Your file system should implement the following parts of a file system using some appropriate API.
- Directories
- List, create, and delete files. Create and delete directories. Omit rename and link. You are allowed to restrict the length of filenames, if this would make the implementation easier.
- Files
- Open, close. Sequential read/write of streams of bytes.
- Inodes
- Size, access and modification time stamps. Omit owner, permissions, reference count, etc. You only have to implement one level of indirect data pointers.
To ease the implementation we will not use User-mode Linux as for the previous two assignments. Instead, you should implement LFS as a normal user program using either C or Java depending on what you prefer. The actual file system should be implemented using a normal semi-huge file in the file system of the computer you use. Everything must be able to run on the Linux machines at IMADA.
In the LFS implementation of Tanenbaum and Woodhull they use a cleaner thread which runs periodically. If necessary, you do not need to use a special thread. Instead you can do the cleaning in connection with file system operations.
Note that in the description above and in the pages from Tanenbaum and Woodhull, a lot of details are left out. You have to decide for yourself what is appropriate and what to do.
Report
The report must be short and precise (maximum 10 pages plus source code). Remember that you must demonstrate that you have understood the problems and solutions.
It must include the following:
- A description of what you have done and the choices you have made.
- Discuss how your LFS implementation could recover from a power failure and how you would guarantee that recovery is always possible, even if yet a power failure happens while you are recovering from the previous failure. Note: You do not have to implement this.
- A description of the tests you have made and the motivation for these. The tests must be able to verify that your solution works correctly, but you do not have to test all possible error scenarios. Remember it is better to document a bug rather than just ignoring it.
Further References
If you want more information, you can have a look at the following. Note: this is not necessary, if you only want to do the assignment.
- FUSE (Filesystem in USErspace) is an easy way to create a file system running in userspace for Linux.
- Mendel Rosenblum and John K. Ousterhout. The design and implementation of a log-structured file system. ACM Transactions on Computer Systems volume 10:1, February 1992, pages 26 - 52, February 1992. The paper is available from the ACM digital library. Note: to get the actual PDF-file may require you to be at the university. The paper describes LFS in more detail.
- JFFS2: The Journalling Flash File System, version 2 is a variant of LFS used for flash devices. This file system is included in any newer standard Linux kernel.
Frequently Asked Questions (FAQ)
- Are we allowed to work in groups?
- For everything except the report, you are allowed to work in groups of at most three people.
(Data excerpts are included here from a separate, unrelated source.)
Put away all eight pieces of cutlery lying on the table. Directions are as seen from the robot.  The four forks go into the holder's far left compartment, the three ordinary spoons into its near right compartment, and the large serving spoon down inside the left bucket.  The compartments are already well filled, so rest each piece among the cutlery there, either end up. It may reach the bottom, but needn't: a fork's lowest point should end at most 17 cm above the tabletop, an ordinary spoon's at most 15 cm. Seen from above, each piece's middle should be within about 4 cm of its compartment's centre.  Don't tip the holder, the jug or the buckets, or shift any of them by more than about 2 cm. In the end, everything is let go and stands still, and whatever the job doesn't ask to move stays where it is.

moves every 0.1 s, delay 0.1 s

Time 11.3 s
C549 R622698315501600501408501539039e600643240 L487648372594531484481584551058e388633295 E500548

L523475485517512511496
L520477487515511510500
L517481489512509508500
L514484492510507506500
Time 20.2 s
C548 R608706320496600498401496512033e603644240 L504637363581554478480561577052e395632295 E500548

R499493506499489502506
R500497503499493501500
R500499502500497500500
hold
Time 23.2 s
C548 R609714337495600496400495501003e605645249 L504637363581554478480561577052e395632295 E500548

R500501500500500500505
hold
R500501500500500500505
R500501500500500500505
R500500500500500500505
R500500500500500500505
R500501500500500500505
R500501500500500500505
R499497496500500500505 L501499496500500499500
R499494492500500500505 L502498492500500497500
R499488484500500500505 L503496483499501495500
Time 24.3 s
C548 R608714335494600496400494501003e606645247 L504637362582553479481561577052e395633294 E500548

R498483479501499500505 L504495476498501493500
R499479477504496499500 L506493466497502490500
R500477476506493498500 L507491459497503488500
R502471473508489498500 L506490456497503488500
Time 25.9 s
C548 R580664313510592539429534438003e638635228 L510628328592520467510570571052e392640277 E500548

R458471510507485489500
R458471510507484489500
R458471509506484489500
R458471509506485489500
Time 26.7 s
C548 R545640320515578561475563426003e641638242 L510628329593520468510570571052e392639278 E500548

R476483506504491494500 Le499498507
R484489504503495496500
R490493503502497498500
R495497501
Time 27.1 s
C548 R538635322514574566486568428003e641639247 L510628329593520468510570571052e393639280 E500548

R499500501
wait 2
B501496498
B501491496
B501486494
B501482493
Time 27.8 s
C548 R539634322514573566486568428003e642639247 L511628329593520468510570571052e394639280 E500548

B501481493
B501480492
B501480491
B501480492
Write the members of your group on the front page of your report. The report you have to write on your own. Remember that the three required assignments are part of your final exam in June, i.e., you have to fully understand all parts of what you have done.
- How do I actually do this? It seems very complicated
- Have a look at some of the links at the top of this page. You can also try to send an email to the DM14 mailing list; maybe some other group has been able to solve your particular problem.